This article outlines the process for tagging endpoints that will be covered by Red Canary Active Remediation within your Red Canary portal. In addition, this article defines the specific process related to each supported EDR.

Supported EDR Sensors:

• Carbon Black Cloud
• Carbon Black Response Active Remediation
• Cortex
• CrowdStrike
• Microsoft Defender for Endpoint
• SentinelOne

Carbon Black Cloud

1. From the Carbon Black Cloud homepage, click the Enforce dropdown in the navigation pane.
2. Click Policies.
3. Click +New Policy.
   
   
4. Enter remediate - [policy name] for your Policy Name.
   Note: For existing policies, rename the policy as remediate - [existing policy name].
5. Click Save. 

Carbon Black Response

1. From the Carbon Black Response homepage, click Sensors in the navigation pane.
   
2. Click NEW.
3. Enter remediate_[sensor group name] for your Group Name.
   
4. Click Create Group.
   Note: Existing sensor groups can be renamed to adhere to this convention.
   

Cortex

By default, endpoints are not placed into a logical group.

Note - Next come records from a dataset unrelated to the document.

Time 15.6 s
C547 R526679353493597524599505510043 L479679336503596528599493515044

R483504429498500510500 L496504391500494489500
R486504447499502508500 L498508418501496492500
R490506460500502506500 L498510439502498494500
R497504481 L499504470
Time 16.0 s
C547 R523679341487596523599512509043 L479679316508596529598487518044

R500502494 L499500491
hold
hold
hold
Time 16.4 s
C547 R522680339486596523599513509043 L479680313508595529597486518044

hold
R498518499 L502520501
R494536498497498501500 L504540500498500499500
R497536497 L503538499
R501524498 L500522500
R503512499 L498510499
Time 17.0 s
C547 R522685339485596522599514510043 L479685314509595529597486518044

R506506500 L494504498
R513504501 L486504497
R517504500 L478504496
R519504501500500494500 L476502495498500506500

1. To create a new Endpoint group, navigate to Endpoints.
2. Click Endpoint Groups, and then click Add Group.
3. Groups should follow the naming convention: remediate - [group_name]
   

CrowdStrike

By default, endpoints are not placed into a logical group.

1. To create a new endpoint group, navigate to Host setup and management.
2. Click Host groups, and then click Add New Group.
3. Groups should follow the naming convention: remediate - [group_name]
   

In addition to creating a new Remediate Host Group, additional configurations may need to be implemented for Response and Prevention Policies.

1. To review your Prevention Policies, navigate to Endpoint Security, and then click Configure.
2. Click Prevention Policies. 
3. Remediate host groups must have the following policy feature enabled in their attached policy for both Windows and OSX:
   1. Custom Blocking
      
4. To review your Response Policies, navigate to Host Setup and Management, and then click Response and Containment.
5. Click Response Policies.
6. Remediate host groups must have the following settings enabled in the attached policy for both Windows and OSX:
   1. Real Time Response
   2. Custom Scripts
   3. Get
   4. Put
   5. Run
      

Microsoft Defender for Endpoint

• For more information see, Active remediation device group setup in Microsoft Defender for Endpoint

SentinelOne

By default, endpoints are placed into a “Default Group” in a respective site and inherit the site policies.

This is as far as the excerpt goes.